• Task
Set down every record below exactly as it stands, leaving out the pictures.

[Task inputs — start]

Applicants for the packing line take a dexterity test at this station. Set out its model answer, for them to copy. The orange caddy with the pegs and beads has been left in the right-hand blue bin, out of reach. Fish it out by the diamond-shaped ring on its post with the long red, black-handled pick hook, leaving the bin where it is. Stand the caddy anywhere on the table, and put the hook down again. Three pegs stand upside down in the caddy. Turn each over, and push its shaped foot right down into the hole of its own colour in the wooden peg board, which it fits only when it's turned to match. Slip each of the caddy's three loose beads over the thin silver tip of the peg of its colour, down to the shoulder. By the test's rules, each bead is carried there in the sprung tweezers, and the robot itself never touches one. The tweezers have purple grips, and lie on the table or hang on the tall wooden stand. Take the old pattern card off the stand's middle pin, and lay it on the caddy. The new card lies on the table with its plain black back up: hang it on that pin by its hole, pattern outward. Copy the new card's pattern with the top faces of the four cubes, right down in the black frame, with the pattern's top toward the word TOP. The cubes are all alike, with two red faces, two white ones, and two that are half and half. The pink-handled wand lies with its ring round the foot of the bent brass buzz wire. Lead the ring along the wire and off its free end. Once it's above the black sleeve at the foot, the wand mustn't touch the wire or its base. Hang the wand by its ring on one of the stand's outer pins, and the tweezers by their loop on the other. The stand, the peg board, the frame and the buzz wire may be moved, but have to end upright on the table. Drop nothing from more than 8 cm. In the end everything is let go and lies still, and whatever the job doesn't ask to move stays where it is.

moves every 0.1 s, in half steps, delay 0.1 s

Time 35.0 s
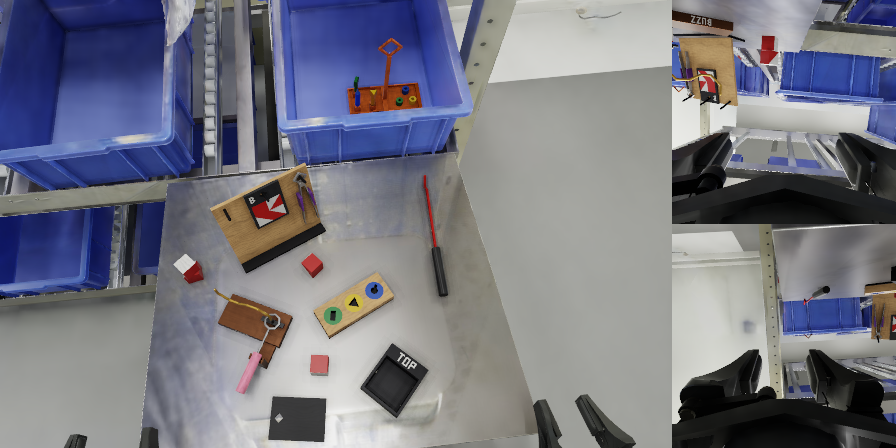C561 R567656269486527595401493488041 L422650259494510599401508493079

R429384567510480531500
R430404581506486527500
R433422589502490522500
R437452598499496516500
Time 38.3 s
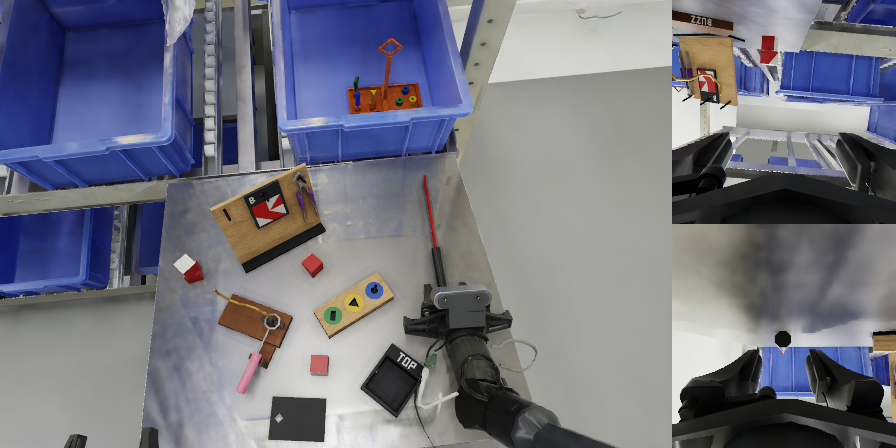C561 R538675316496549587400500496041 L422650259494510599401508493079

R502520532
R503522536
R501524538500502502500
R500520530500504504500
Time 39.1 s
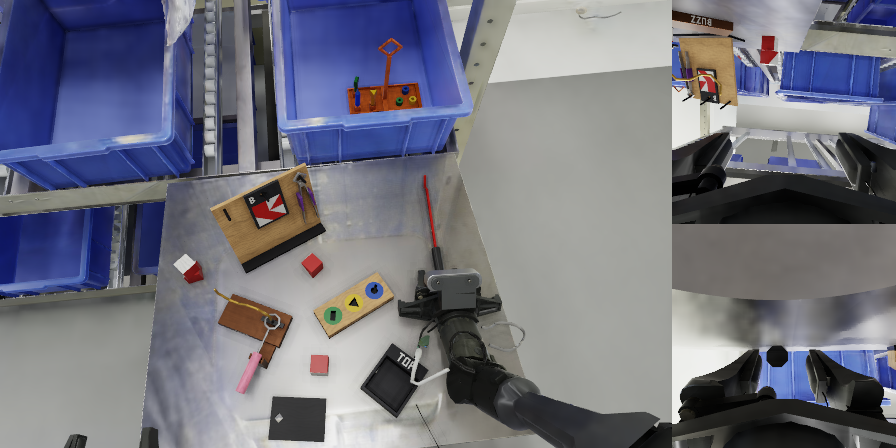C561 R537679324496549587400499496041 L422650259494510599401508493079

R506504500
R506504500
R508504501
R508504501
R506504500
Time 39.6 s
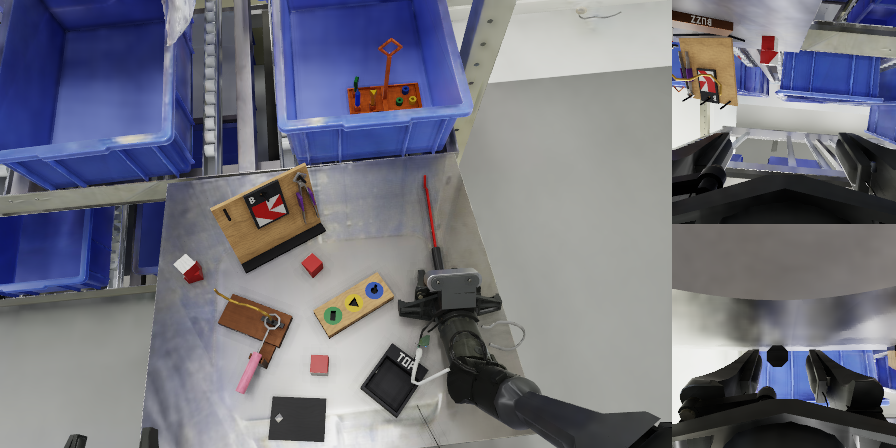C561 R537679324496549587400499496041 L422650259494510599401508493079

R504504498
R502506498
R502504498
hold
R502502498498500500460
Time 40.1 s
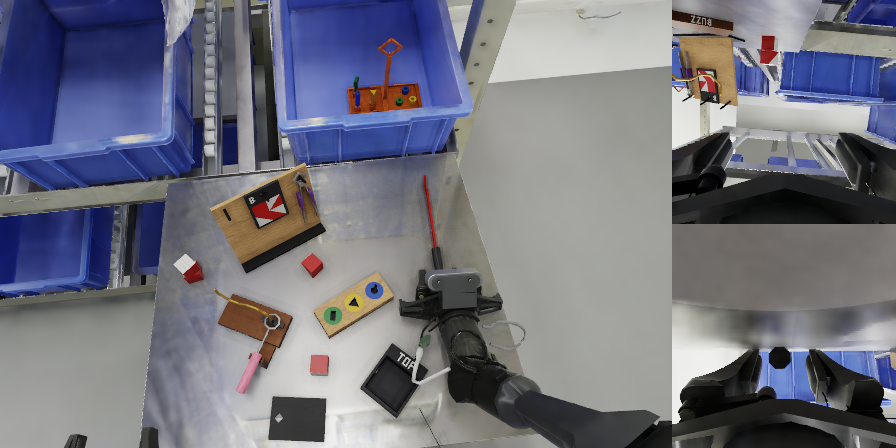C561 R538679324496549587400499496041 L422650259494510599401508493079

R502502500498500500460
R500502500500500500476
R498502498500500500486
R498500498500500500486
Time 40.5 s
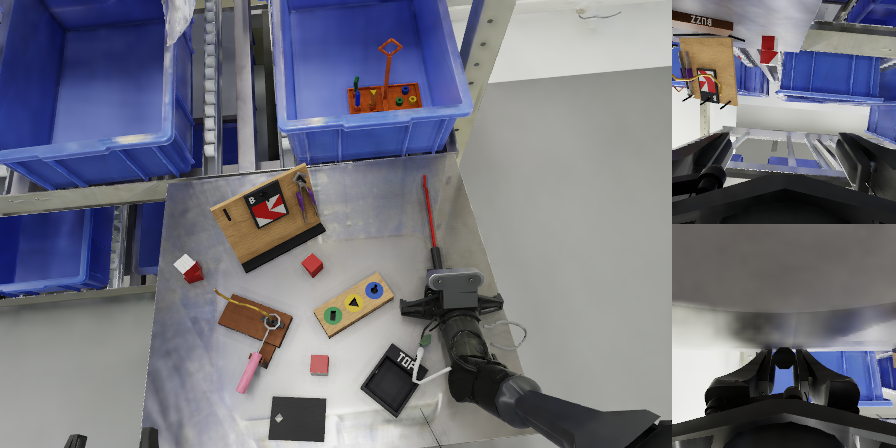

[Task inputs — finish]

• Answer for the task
Applicants for the packing line take a dexterity test at this station. Set out its model answer, for them to copy. The orange caddy with the pegs and beads has been left in the right-hand blue bin, out of reach. Fish it out by the diamond-shaped ring on its post with the long red, black-handled pick hook, leaving the bin where it is. Stand the caddy anywhere on the table, and put the hook down again. Three pegs stand upside down in the caddy. Turn each over, and push its shaped foot right down into the hole of its own colour in the wooden peg board, which it fits only when it's turned to match. Slip each of the caddy's three loose beads over the thin silver tip of the peg of its colour, down to the shoulder. By the test's rules, each bead is carried there in the sprung tweezers, and the robot itself never touches one. The tweezers have purple grips, and lie on the table or hang on the tall wooden stand. Take the old pattern card off the stand's middle pin, and lay it on the caddy. The new card lies on the table with its plain black back up: hang it on that pin by its hole, pattern outward. Copy the new card's pattern with the top faces of the four cubes, right down in the black frame, with the pattern's top toward the word TOP. The cubes are all alike, with two red faces, two white ones, and two that are half and half. The pink-handled wand lies with its ring round the foot of the bent brass buzz wire. Lead the ring along the wire and off its free end. Once it's above the black sleeve at the foot, the wand mustn't touch the wire or its base. Hang the wand by its ring on one of the stand's outer pins, and the tweezers by their loop on the other. The stand, the peg board, the frame and the buzz wire may be moved, but have to end upright on the table. Drop nothing from more than 8 cm. In the end everything is let go and lies still, and whatever the job doesn't ask to move stays where it is.

moves every 0.1 s, in half steps, delay 0.1 s

Time 35.0 s
C561 R567656269486527595401493488041 L422650259494510599401508493079

R429384567510480531500
R430404581506486527500
R433422589502490522500
R437452598499496516500
Time 38.3 s
C561 R538675316496549587400500496041 L422650259494510599401508493079

R502520532
R503522536
R501524538500502502500
R500520530500504504500
Time 39.1 s
C561 R537679324496549587400499496041 L422650259494510599401508493079

R506504500
R506504500
R508504501
R508504501
R506504500
Time 39.6 s
C561 R537679324496549587400499496041 L422650259494510599401508493079

R504504498
R502506498
R502504498
hold
R502502498498500500460
Time 40.1 s
C561 R538679324496549587400499496041 L422650259494510599401508493079

R502502500498500500460
R500502500500500500476
R498502498500500500486
R498500498500500500486
Time 40.5 s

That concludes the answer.